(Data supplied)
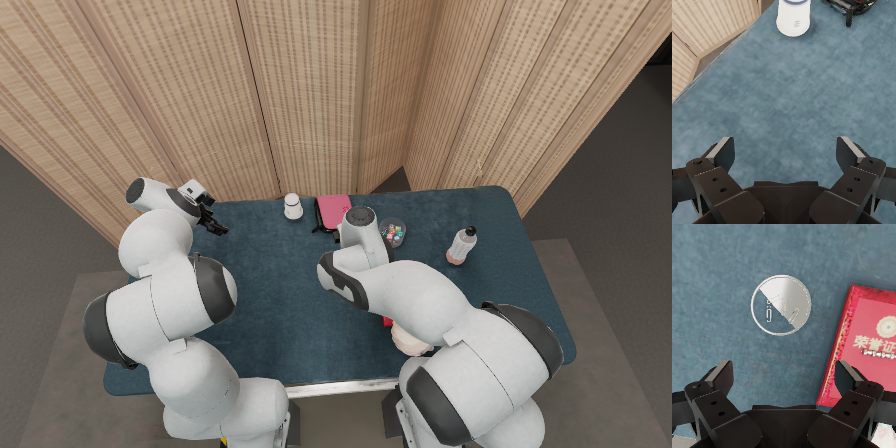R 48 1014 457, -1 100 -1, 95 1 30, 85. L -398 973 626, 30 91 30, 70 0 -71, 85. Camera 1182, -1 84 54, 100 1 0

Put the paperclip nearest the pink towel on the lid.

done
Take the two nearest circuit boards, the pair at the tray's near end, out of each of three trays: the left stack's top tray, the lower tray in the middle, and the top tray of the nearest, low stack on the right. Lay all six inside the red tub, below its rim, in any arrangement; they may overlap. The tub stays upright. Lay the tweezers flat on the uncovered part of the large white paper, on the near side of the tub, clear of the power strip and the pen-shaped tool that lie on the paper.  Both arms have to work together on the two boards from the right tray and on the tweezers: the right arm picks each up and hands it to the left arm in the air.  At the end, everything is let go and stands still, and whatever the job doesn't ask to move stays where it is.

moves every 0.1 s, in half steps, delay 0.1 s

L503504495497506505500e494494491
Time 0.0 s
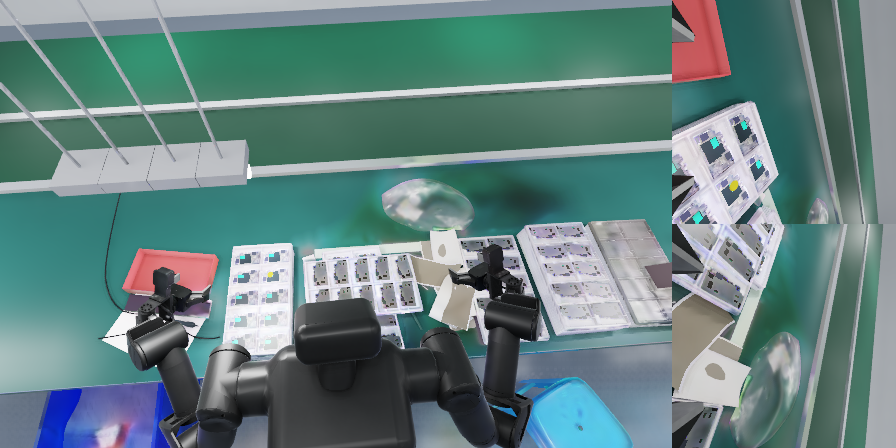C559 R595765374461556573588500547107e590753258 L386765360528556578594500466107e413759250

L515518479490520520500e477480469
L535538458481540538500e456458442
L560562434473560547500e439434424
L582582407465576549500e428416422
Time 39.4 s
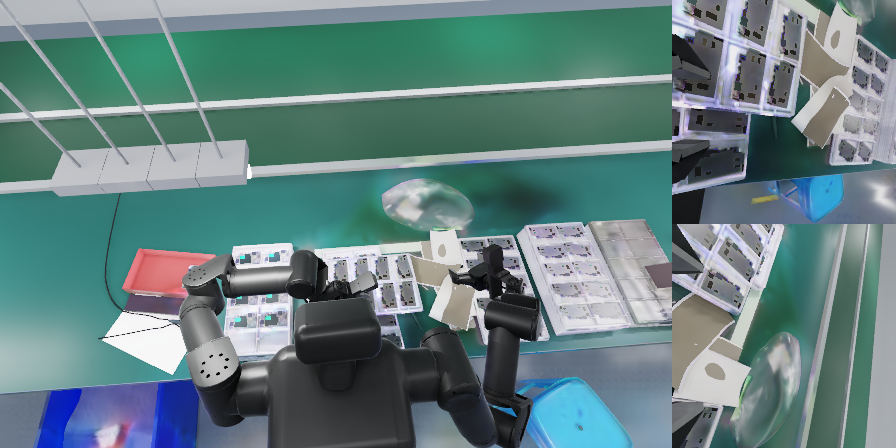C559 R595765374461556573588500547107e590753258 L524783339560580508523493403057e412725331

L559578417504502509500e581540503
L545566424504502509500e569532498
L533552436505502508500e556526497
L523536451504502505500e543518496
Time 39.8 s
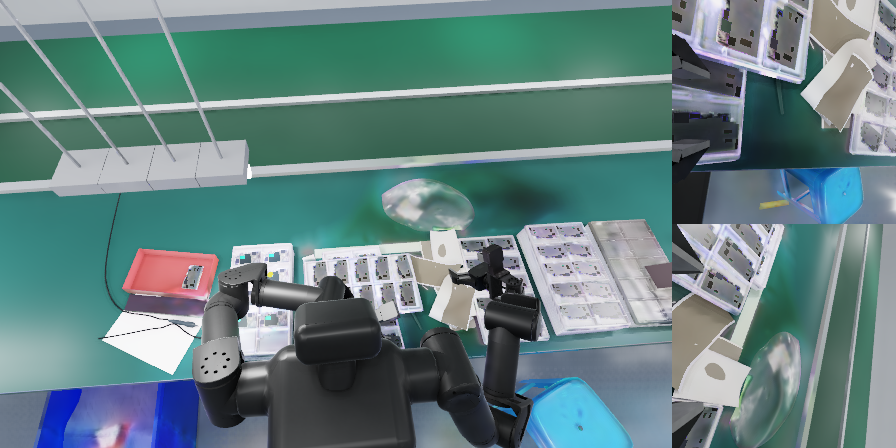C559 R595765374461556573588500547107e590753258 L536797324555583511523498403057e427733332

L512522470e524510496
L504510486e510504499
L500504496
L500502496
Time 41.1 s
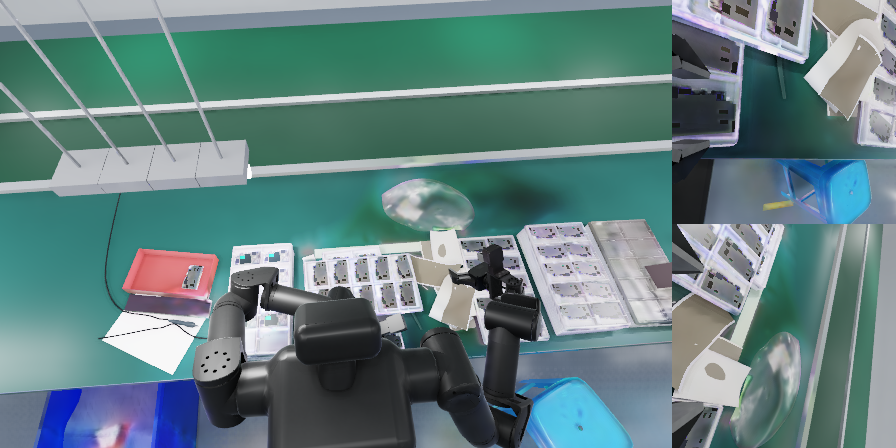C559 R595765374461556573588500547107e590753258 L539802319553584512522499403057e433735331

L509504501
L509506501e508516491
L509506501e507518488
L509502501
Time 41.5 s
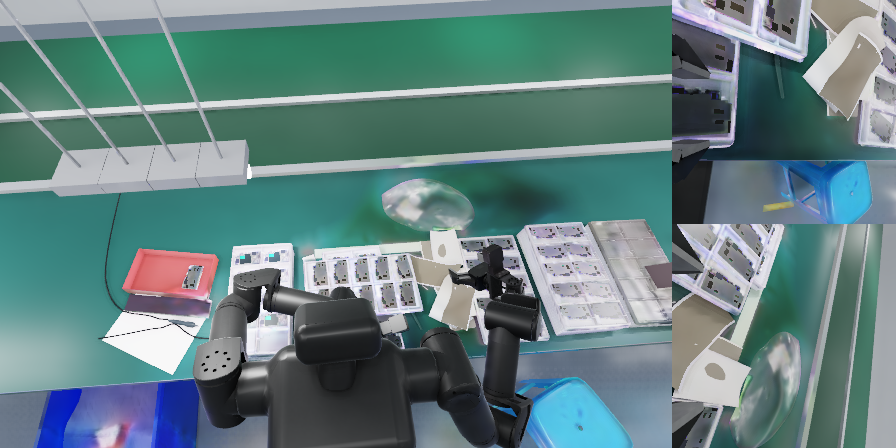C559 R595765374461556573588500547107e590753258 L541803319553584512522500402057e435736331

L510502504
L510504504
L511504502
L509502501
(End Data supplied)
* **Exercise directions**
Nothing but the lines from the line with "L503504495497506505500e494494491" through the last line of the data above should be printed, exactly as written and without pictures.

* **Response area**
L503504495497506505500e494494491
Time 0.0 s
C559 R595765374461556573588500547107e590753258 L386765360528556578594500466107e413759250

L515518479490520520500e477480469
L535538458481540538500e456458442
L560562434473560547500e439434424
L582582407465576549500e428416422
Time 39.4 s
C559 R595765374461556573588500547107e590753258 L524783339560580508523493403057e412725331

L559578417504502509500e581540503
L545566424504502509500e569532498
L533552436505502508500e556526497
L523536451504502505500e543518496
Time 39.8 s
C559 R595765374461556573588500547107e590753258 L536797324555583511523498403057e427733332

L512522470e524510496
L504510486e510504499
L500504496
L500502496
Time 41.1 s
C559 R595765374461556573588500547107e590753258 L539802319553584512522499403057e433735331

L509504501
L509506501e508516491
L509506501e507518488
L509502501
Time 41.5 s
C559 R595765374461556573588500547107e590753258 L541803319553584512522500402057e435736331

L510502504
L510504504
L511504502
L509502501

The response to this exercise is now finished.